I was building a RAG system for an internal technical documentation search: API references, architecture guides, and troubleshooting docs. The database had around 400k chunks embedded with a large embedding model (3072 dimensions). The system worked, but it was slow and expensive. We also had plans to add more data, so we needed to push some limits.
The bottleneck
Median retrieval latency was ~900ms. Such high baseline latency made more advanced RAG techniques impractical, like query augmentation or Hypothetical Document Embeddings (HyDE), which require multiple database lookups and would further increase response times.
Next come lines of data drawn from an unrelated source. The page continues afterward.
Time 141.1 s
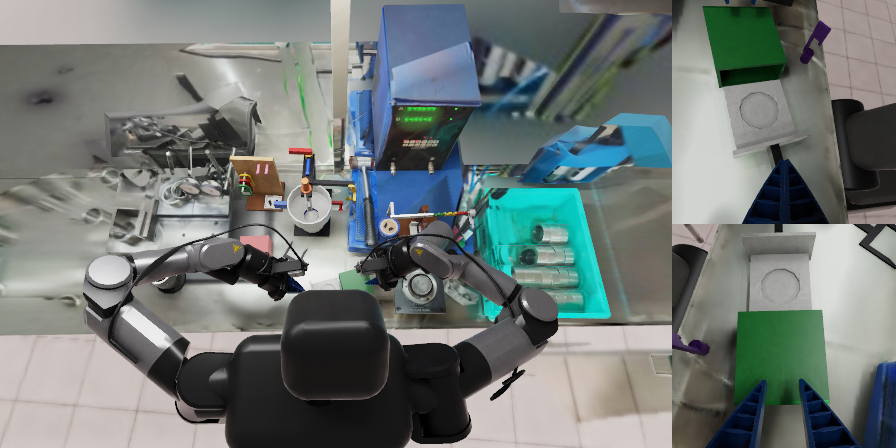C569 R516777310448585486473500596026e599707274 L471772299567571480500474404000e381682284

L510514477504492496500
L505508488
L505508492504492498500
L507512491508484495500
Infrastructure costs were high as well, considering future plans to increase system complexity (and, therefore, costs).
What I tried first
My first approach was predictable: lower the hnsw_ef parameter (i.e., make the Hierarchical Navigable Small World (HNSW) algorithm perform search less thoroughly). Median latency dropped 2x, but the Recall@10 metric fell from 0.93 to 0.79. For downstream generation, this was an unacceptable loss in quality, as critical chunks were missing from the context.
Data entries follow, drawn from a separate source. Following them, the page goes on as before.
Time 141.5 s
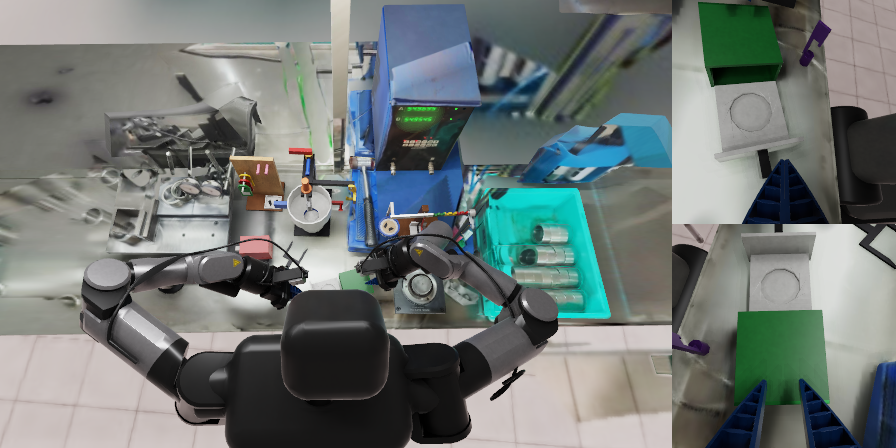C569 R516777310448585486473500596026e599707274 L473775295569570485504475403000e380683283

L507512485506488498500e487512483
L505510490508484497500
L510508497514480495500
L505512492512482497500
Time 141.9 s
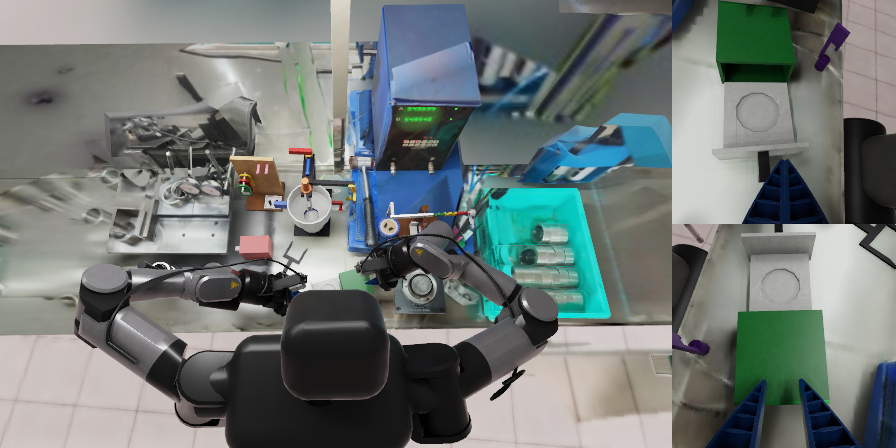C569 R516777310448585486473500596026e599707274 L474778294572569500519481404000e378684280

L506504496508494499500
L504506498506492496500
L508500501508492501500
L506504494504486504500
The second idea was to reduce vector dimensionality. Some large embedding models natively support this via the dimensions parameter. However, we had plans to experiment with other models and implement multi-model approaches, so we needed an infrastructure-level solution.
The solution
After several iterations of parameter tuning, I looked for a different approach. While reading the Qdrant documentation, I found scalar quantization with a hybrid storage setup. The idea is simple: compressed, quantized vectors (converted to int8 format) are kept in RAM for ultrafast initial search, while the original, full-precision vectors are kept on disk for accurate rescoring of the top candidates.
collection_config = {
"vectors": {
"size": 3072,
"distance": "Cosine",
"on_disk": True # Originals on SSD
},
"quantization_config": {
"scalar": {
"type": "int8",
"quantile": 0.99,
"always_ram": True # Quantized vectors always in RAM
}
}
}
search_params = {
"hnsw_ef": 128, # Back to the original value
"quantization": {
"rescore": True, # Enable rescoring to preserve accuracy
"oversampling": 2.0 # Fetch 2x more candidates to compensate for quantization errors
}
}
To prevent the disk from becoming a new bottleneck, I also enabled asynchronous I/O in the Qdrant configuration:
QDRANT__STORAGE__PERFORMANCE__ASYNC_SCORER=true
The quantized vectors sit in RAM, enabling a quick preliminary search. At this stage, Qdrant finds a group of potentially relevant documents. Then, Qdrant asynchronously loads only the original, full-precision vectors from the SSD for this small group of candidates and performs a final, accurate relevance calculation. This way, the expensive operations on full vectors are performed on a tiny subset of the data, having almost no impact on overall latency.
The results
- Median Latency: 900ms → 300ms (3x ↓)
- RAM usage: 26GB → 7GB (3.7x ↓)
- Monthly Costs ($): ~750 → ~260 (65% ↓)
- Recall@10: 0.93 → 0.91 (minor decline)
The main takeaway
When debugging algorithm performance, we often focus on a subset of parameters while treating everything else as “good defaults”. The real wins come from questioning all assumptions at once — algorithm, storage, memory architecture. Nothing is optimal until you prove it is.